Differences of risk scores in clinicopathological characteristics
As shown in Figure 3A, risk scores differed significantly in Age, T, zone N, and Location. the SAP30-DT correlation was higher in the high-risk group and the opposite was true for the DPP4-DT (Figure 3B). Survival analysis was performed between the high- and low-risk groups according to clinical characteristics, and we found that OS was lower in the high-risk group than in the low-risk group (Figure 4)
Construction of the nomogram model
A univariate Cox analysis was performed combining the clinical characteristics and risk scores of the entire TCGA-THCA cohort (Figure 5A). The results showed that RiskScore, Stage, Age, T, and M were associated with patient recurrence. In contrast, the multifactorial Cox analysis showed that only Risk Score and Age were independent prognostic factors (Figure 5B). Constructing a nomogram model based on the independent prognostic factors (Figure 5C), it was found that the higher the total score, the lower the survival rate. The calibration curve c-index = 0.942 for this nomogram model indicated that the prediction of it was true and reliable (Figure 5D).
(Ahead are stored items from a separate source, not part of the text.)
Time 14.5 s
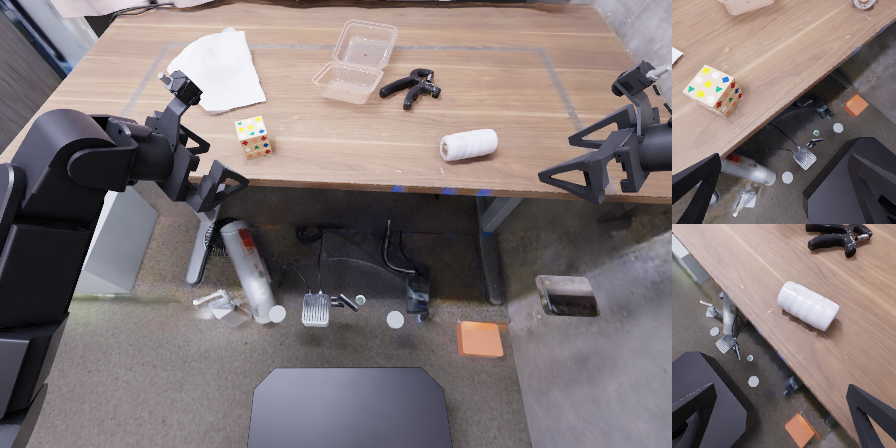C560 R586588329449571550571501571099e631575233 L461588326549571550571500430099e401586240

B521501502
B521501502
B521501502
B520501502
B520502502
Biological characteristics of high and low-risk groups
To explore the role played by DEGs between high and low-risk groups. We identified 854 DEGs using the DESeq2 package (Supplementary Figure 2). The DEGs were subsequently analyzed for GO and KEGG enrichment. BP results indicated that regulation of membrane potential, regulation of ion transmembrane transport, and regulation of metal ion transport plasma transport were the main biological processes. CC results showed that synaptic cell components such as presynapse, neuronal cell body, and neuron-to-neuron synapse were mainly enriched by DEGs. Various channel activities such as passive transmembrane transporter activity and channel activity were demonstrated in the MF results (Figure 6A). The GSEA was performed by sorting the fold change of DEGs in high and low-risk groups, and only TOP10 enrichment results are shown. We found that T cell-mediated immunity was suppressed in GO (Figure 6B), Thyroid hormone synthesis, Gastric acid secretion, and Neuroactive ligand-receptor interaction were activated in KEGG (Figure 6C). Also, we took the intersection of the two enrichment results (Figure 6D), and 108 GO-enriched functions and 5 KEGG pathways were particularly important in THCA (Supplementary Table 1), but the importance of 365 GO-enriched functions and 48 KEGG pathways cannot be excluded.
Construction of lncRNA-mRNA network
The progression of THCA was influenced by DEGs (mRNA) in the high- and low-risk groups influenced, so we mapped the lncRNA-mRNA co-expression network to explore how two characteristic genes regulate these mRNAs and thus influence THCA. 88 mRNAs were regulated by DPP4-DT as shown in (Figure 6E), especially DPP4, LIPH, SLC22A31, LGALS3, and SYTL5, which were highly correlated and significant mRNAs. Only 33 DEGs were associated with SAP30-DT. DPP6 could be affected by both signature genes. 121 mRNAs are shown in Supplementary Table 2.